I SSH into it from Termux on Android, then connect the Pi to available networks for:

  • Basic scripting
  • Pentesting
  • Server maintenance
  • Remote Linux work

It’s my pocket-sized work environment.

❌ No Social Media (Except One)

I only use LinkedIn, nothing else.

🧪 Multi-OS Desktop Setup

My desktop PC is dual-booted:

  • A main Linux distro for daily use
  • A Windows-7-like Linux distro for childhood games
  • A Windows installation for retro games Wine can’t handle

🎮 Entertainment Routine

  • Mostly retro & classic gaming
  • Archived Movies/anime/series on weekends if time permits

🎙️ Podcast Setup

My podcast recording process is super minimal:

  • A collar mic clipped to a pencil
  • Plugged into an Android phone

No editing, no music, no transitions.
Just pure monologues about tech, conspiracies, society, and the world.

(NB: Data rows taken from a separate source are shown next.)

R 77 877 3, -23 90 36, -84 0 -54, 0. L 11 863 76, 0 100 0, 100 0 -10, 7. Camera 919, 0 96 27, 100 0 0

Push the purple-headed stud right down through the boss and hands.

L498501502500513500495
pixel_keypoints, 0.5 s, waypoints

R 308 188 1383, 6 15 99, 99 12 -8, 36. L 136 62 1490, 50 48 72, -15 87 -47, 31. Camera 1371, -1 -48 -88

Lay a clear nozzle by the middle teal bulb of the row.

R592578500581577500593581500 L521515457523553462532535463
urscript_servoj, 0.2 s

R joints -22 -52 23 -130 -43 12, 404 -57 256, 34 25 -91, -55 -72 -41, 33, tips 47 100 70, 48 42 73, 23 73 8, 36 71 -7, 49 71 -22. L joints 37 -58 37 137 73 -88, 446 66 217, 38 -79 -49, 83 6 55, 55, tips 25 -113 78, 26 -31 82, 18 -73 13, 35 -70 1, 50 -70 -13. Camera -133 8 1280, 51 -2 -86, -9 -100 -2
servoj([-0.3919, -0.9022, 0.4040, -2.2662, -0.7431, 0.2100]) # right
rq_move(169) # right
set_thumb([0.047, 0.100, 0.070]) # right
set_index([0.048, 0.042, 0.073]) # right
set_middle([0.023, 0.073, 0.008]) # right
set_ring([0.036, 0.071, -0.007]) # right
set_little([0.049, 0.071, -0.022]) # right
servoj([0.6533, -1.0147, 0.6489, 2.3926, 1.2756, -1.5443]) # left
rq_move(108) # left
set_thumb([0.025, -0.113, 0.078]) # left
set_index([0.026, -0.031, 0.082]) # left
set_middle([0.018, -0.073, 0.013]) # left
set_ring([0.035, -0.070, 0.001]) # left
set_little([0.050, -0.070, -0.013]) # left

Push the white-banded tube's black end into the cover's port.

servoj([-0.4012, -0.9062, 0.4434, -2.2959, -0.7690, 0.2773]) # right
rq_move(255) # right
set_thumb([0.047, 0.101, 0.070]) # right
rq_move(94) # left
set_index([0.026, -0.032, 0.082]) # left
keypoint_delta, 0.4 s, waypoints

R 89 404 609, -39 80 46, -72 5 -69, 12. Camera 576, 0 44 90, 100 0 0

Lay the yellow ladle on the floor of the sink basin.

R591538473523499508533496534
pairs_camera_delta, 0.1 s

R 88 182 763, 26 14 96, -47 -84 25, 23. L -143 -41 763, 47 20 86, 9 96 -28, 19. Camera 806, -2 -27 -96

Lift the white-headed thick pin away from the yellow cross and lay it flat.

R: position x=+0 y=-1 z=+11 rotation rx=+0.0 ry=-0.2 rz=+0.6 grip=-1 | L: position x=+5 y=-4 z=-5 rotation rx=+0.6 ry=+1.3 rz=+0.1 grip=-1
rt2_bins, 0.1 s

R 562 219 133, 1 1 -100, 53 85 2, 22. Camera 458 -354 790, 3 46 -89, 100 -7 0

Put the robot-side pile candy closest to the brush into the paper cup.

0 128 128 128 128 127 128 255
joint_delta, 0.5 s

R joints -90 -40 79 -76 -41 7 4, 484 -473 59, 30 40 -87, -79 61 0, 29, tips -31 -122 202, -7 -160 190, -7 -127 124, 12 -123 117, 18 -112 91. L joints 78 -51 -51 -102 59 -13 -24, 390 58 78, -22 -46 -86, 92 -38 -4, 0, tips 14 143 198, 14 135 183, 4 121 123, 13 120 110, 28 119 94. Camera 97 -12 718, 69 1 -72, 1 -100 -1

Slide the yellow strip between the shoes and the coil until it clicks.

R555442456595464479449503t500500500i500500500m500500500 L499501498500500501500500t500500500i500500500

🔌 Chaos, Wires & Cozy Frugality

Yes, I have dangling wires everywhere.

I’m not a minimalist — I even keep DVDs as my archival medium.
Being “less minimal” means tinkering, breaking, redesigning, and enjoying tech deeply.

Inside my desk drawer:

  • Archival media
  • Books
  • Personal items

💥 Past Experiments (Cyberdeck → Pi5 + Pi4)

I once attempted a full cyberdeck build — a portable Pi-powered workstation.
But it failed because the Pi overheated inside the enclosure, throttled constantly, and eventually corrupted the USB/SD card multiple times.

Instead of letting the project die completely, I salvaged everything:

  • The Pi 5, display components, and wiring became my desk-mounted info hub.
  • The Pi 4, battery wiring, and portable parts were rebuilt into my portable pentesting/dev/server-maintenance machine.

So the cyberdeck may have failed,
but its parts live on across my setup — stronger and more useful than before.

🧘 Final Thoughts

This setup isn’t aesthetic or trendy.
It won’t get likes or comments.
But it’s comfortable, functional, cozy, and completely me.

Extreme frugality + repurposing = freedom.

Peace!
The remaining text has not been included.